Plundering the species
To the Editor:
Martha's Vineyard is well known all over the world as a beautiful and peaceful Island. Its shame, however, is the Shark Tournament held every year in Oak Bluffs. Here, mutilated bodies of sharks are strung up over the downtown waters for all to see, and while the world has gone forward to understand the value of depleted seas and vanishing species, this little town goes right on plundering and killing what is fast becoming a dying species.
Taiwan, an Asiatic country, has become the first Asian nation to completely ban shark finning, a gruesome practice in which fins are cut off sharks and the mutilated bodies dumped overboard to die in pain and agony. This full ban takes effect in 2012, the same year that Martha's Vineyard, that idyllic playground of the rich and famous and the homes of people seeking peace from a troubled world, is planning to continue this horrifying practice. "This new regulation will spare sharks from the torture of being finned alive and is also expected to reduce the number of sharks caught," an article written by The Humane Society in Washington, D.C., observes and goes on to state that Taiwan is the one of the largest shark fishing nations in the world, and the law is a significant step towards shark conservation.

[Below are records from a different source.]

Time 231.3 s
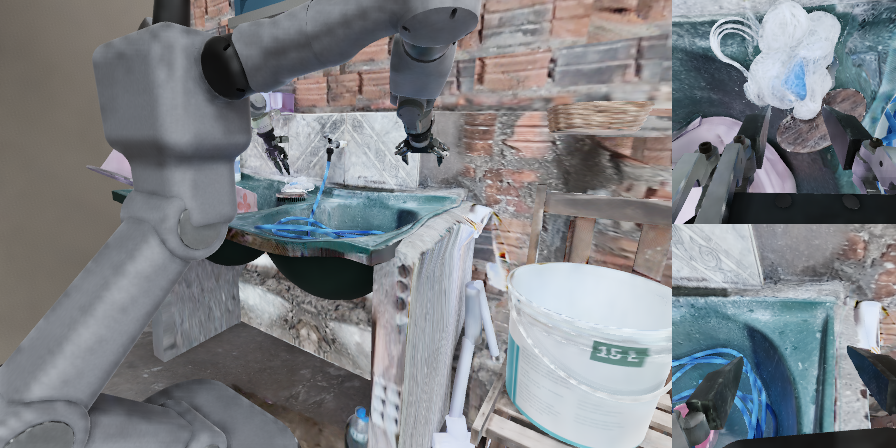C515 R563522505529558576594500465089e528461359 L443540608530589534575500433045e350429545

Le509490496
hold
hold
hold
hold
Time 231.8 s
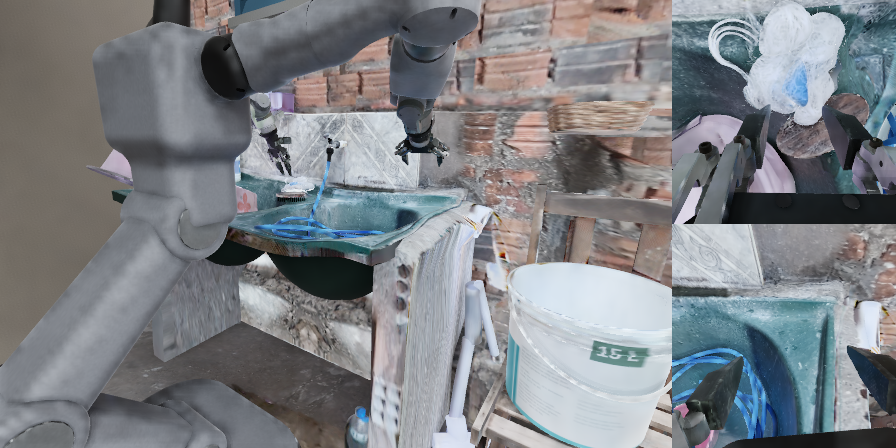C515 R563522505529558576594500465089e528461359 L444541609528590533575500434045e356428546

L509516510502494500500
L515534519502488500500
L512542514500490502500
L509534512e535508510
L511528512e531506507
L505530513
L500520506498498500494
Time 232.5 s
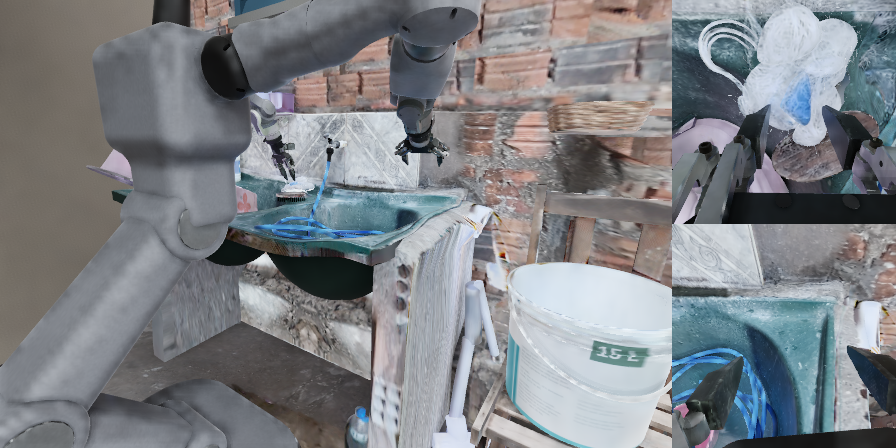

Why is this news significant? It is because it stems from a nation and a part of the world that has always believed that shark fins have a strong medicinal effect in fighting certain illnesses and also acting as aphrodisiacs. If Taiwan can see the light, why not Martha's Vineyard? Far from being a leader in the conservation of our earth's diminishing seas, the Oak Bluffs tournament continues to be a jolly, fun competition starring dead bodies of innocent sharks. As one person from Martha's Vineyard voiced it, "This tournament is a waste of an endangered animals, a gross display of ignorance, along with excess of public drunkenness." And I believe this comment has a great deal of merit.

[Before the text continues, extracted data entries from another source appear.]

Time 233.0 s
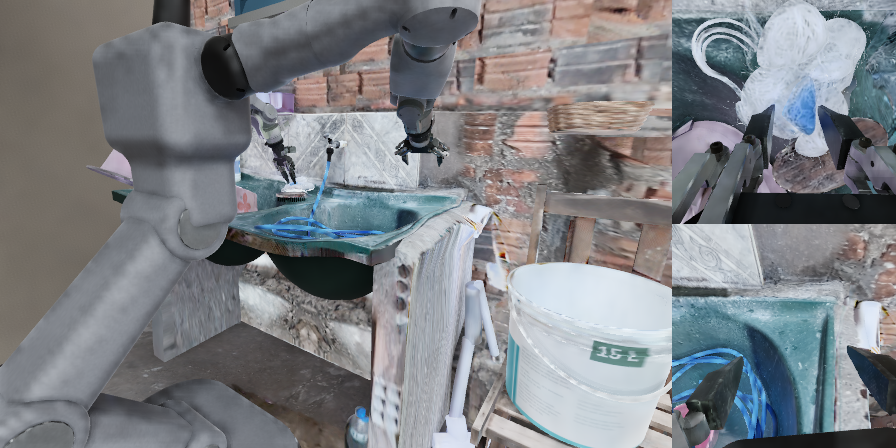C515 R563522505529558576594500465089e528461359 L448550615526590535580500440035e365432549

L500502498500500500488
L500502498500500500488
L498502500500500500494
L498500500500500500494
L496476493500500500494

I do not believe that the shark tournament started out to be other than a money raiser for Oak Bluffs businesses, which I can well believe is needed for our Island. However, do we have to improve our economy on the backs of tortured sharks? My answer is no.
In some parts of the world sharks have been hunted for valuable medicines. In Hong Kong, to which 87 countries export shark fins, the cost for a large bowl of shark fin soup is $100. In India, a single killed whole shark sold for approximately $600 to $3,000. This is Asia, it is not the United States.
The base fact given out by the Shark Conservation Society and endorsed by Animal Protection groups in the U.S. is that none of these aphrodisiacs have been proven over thousands of years to have any medicinal effect. Are we not more enlightened than these Asiatic beliefs?
"Between 1999 and 2009, an average of fewer than five people died from shark attacks each year worldwide," according to the Conservation Societies. MV is famous for JAWS, a good movie, but that was a fantasy. Real sharks don't often kill, and real sharks always suffer when they are strung up for people's applause and especially the viewing by young children who make up a large part of the O.B. Shark Tournament audience. We are teaching young people a horrifying lesson that it is okay to kill for a fun festival in Oak Bluffs, a lovely town on a peaceful Island.